傅雷呵護傅聰到了極致,這才是父母對孩子真正的愛吧。那些所謂的包裹了層層糖紙的“愛”,必然遇水就化的。父母給予的愛,都希望比城墻堅固,但這城墻不是父母給孩子筑好的,是孩子在父母的指導下一磚一瓦累積起來的。
傅聰現在已是著名的鋼琴藝術家,他淡泊名利,與妻子深居簡出,每天的生活極有規律,與妻子每人一間琴房,從早上十點半到下午5點,都是練琴時間,不為外面的瑣事打擾。傅聰確實按父親要求的那樣“終為鋼琴”。
傅雷在傅聰年輕時,不斷地督促傅聰勤練琴藝,少為生活瑣事煩心。他還舉例,一位家庭婦女在操持家務之外,每天還抽出一個小時到一個半小時練琴,積累下來,還開了音樂會。但是他又鼓勵傅聰適當地出去游玩,到自然中去,適當地放松身心可為琴藝提升帶來助益。真是諄諄教導,一字一句皆為深深的愛,這愛不是帶給傅聰更好的生活,是給他更好生活的本領。
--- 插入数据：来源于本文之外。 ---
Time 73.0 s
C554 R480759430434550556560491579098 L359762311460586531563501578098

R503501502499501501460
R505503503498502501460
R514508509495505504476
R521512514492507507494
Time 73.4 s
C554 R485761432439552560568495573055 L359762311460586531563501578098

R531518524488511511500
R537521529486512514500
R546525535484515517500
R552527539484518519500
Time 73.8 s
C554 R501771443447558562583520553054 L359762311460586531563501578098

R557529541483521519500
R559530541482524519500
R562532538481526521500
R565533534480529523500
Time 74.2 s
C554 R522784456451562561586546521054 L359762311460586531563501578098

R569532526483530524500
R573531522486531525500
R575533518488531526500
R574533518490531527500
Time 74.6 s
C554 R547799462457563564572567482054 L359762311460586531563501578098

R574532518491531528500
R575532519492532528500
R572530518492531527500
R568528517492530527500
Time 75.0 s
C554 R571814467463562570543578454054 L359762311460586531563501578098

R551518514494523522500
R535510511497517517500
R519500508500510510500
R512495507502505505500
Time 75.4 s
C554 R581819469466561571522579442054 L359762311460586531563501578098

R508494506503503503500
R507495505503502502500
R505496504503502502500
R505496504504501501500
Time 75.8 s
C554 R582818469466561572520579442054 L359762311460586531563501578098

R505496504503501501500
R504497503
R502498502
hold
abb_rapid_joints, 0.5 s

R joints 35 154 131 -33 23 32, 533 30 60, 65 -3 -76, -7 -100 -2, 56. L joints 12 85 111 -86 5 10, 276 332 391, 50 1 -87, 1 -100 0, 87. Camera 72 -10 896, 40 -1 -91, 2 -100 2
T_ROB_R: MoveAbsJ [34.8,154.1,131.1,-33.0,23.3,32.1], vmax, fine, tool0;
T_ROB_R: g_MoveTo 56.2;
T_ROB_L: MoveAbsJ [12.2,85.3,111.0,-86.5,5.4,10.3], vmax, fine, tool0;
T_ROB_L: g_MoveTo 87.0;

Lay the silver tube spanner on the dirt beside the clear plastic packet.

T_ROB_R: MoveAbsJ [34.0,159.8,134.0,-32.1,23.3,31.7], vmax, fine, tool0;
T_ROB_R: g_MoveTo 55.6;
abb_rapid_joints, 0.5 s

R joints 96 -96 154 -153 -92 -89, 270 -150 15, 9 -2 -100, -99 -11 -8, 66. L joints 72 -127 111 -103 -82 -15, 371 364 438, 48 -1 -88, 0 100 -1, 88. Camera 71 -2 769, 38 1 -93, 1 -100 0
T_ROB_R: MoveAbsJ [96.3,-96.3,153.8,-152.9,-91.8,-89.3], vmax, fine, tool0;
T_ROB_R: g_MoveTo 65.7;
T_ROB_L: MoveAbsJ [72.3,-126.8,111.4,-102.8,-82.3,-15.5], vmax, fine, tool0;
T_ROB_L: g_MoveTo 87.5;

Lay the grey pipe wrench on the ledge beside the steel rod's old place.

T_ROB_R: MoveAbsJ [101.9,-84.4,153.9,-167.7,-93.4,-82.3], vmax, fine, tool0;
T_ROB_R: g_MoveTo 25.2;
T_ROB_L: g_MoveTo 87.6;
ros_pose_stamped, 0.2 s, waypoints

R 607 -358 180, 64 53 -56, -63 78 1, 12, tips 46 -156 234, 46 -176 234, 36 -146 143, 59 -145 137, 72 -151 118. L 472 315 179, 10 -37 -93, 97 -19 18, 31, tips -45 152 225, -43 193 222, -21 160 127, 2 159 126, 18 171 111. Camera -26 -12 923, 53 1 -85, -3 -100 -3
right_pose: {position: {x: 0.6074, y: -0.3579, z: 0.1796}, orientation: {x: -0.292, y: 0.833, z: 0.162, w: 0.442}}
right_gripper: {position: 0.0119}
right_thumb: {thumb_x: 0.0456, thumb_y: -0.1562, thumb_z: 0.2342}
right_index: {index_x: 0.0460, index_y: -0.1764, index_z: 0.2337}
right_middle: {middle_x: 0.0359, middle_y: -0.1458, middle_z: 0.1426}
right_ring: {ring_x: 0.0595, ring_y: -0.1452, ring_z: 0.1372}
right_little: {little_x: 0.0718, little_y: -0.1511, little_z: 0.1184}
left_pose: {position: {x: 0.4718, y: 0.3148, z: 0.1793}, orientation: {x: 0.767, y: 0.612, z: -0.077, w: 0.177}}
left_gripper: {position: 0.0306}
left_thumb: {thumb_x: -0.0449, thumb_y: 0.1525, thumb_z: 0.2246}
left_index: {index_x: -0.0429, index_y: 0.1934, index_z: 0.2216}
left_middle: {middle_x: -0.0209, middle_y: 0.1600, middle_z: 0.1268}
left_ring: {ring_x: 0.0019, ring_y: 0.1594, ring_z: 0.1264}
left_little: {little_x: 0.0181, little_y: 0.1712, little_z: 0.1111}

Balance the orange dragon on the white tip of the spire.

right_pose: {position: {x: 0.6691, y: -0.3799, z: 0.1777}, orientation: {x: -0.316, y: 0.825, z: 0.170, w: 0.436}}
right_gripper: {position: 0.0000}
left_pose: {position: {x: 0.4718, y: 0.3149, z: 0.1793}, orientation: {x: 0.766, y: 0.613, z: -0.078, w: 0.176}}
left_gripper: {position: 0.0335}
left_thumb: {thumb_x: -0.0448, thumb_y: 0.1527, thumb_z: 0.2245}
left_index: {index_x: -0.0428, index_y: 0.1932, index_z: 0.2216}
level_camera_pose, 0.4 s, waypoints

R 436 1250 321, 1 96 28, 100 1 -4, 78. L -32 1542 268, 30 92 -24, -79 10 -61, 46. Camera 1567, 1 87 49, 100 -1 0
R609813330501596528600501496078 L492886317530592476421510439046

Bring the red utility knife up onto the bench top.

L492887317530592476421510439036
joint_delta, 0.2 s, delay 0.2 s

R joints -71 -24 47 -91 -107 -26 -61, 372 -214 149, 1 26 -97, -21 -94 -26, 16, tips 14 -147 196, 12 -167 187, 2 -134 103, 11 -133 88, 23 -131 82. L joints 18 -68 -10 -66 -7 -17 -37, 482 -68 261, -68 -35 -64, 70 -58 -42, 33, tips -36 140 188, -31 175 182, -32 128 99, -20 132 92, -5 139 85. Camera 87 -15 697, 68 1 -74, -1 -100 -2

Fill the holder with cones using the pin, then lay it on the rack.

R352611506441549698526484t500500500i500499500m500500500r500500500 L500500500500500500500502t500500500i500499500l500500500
作為父母都想把世間最好的給到孩子,仿佛這樣才能放心地讓孩子在世間游走。但是許多離開父母羽翼的孩子,就像失去了翅膀的小鳥,無力再飛回天空。父母給孩子的,不是高舉的雙手,也不是一張防護網,而要給他們一雙翅膀,讓他們有能力飛得更高、也飛得更遠。